If the types are of the same size but one is signed and the other unsigned,
conversion between negative and positive numbers can occur.

This command performs the equivalent of an `unchecked` operation in C#; e.g.:
  ConvertTo-IntegerUnchecked ([long]::MaxValue) int
is equivalent to C#:
  unchecked((int) long.MaxValue)

Note:

Invoke with -Verbose to see conversion details.

.PARAMETER Integer
The input number, which can be of any integer type or
a [double] containing an integer value.

IMPORTANT: Wrap negative literals such as -1 in (...)

.PARAMETER TargetType
The integer type to convert to; defaults to [int] (System.Int32)

.EXAMPLE
ConvertTo-IntegerUnchecked ([long]::MaxValue) int # -> -1

Converts the largest [long] value to an [int] value; the equivalent
of `unchecked((int) long.MaxValue)` in C#.
That is, 0x7fffffffffffffff is truncated to 0xffffffff, which, when
as a signed [int], is -1.

.EXAMPLE
ConvertTo-IntegerUnchecked 257 byte # -> 1

Converts (implied) [int] 257 to [byte]; the equivalent of
`unchecked((byte) 257)` in C#.
That is, 0x101 is truncated to 0x01.

.EXAMPLE
ConvertTo-IntegerUnchecked (-1) uint16 # -> 65535

Note the need to enclose the negative number literal in (...)
Converts (implied) [int] -1 to [uint16]; the equivalent of
`unchecked((UInt16) (-1))` in C#.
That is, 0xffffffff is truncated to 0xffff, which, when intepreted
as unsigned type [uint16], becomes positive value 65535

.EXAMPLE
ConvertTo-IntegerUnchecked ([uint16] 65535) int16 # -> -1

Converts [uint16] 65535 to [int16] -1 to [uint16]; the equivalent of
`unchecked((Int16) 65535)` in C#.
That is, 0xffff is reinterpreted as a *signed* number, and therefore
becomes negative -1.

.NOTES
Also stored in a Gist at https://gist.github.com/mklement0/a700e598b615a1d432cc87e7291cdfec
#>


param(
  [Parameter(Mandatory, ValueFromPipeline)]
  [object] $Integer, # Supports any integer type, including [bigint], as well as [double] values that contain integer values.
  [Type] $TargetType = [int] # Ditto
)

begin {
  # Determine the count of hex digits that make up the type.

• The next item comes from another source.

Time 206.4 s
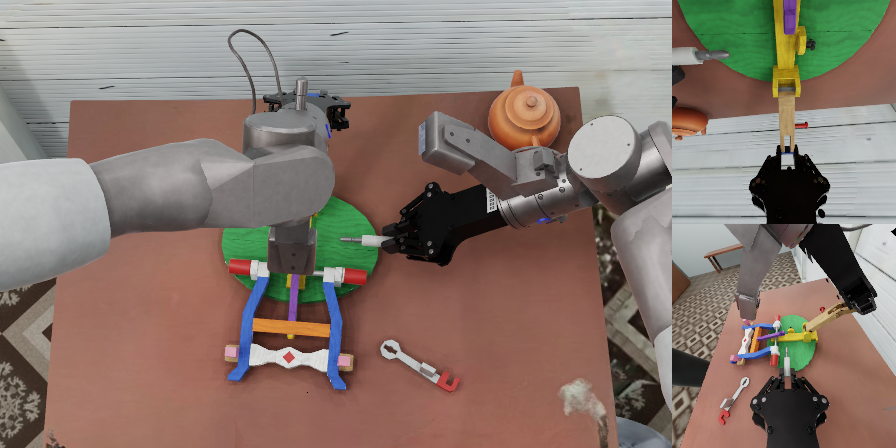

Each hex digit represents 4 bits, so the byte size must be muliplied by 2.
  if ($TargetType -ne [bigint]) {
    $targetHexDigitCount = try { 2 * [System.Runtime.InteropServices.Marshal]::SizeOf([type] $TargetType) } catch { throw "Unsupported target type: [$($TargetType.FullName)]"; return }
  }
  $verbose = 'Continue' -eq $VerbosePreference # so we can wrap costly Write-Verbose calls in a simple conditional

  $maxSafeInt = [bigint]::Pow(2, 53) - 1
  $minSafeInt = [bigint]::Pow(2, 53) - 1

}
process {

  # Nothing to do if the input type is the same as the target type.
  if ($Integer -is $TargetType) {
    if ($verbose) { Write-Verbose "Target type is the same as input type: [$($TargetType.FullName)]" }
    return $Integer
  }

  $originalInputType = $Integer.GetType()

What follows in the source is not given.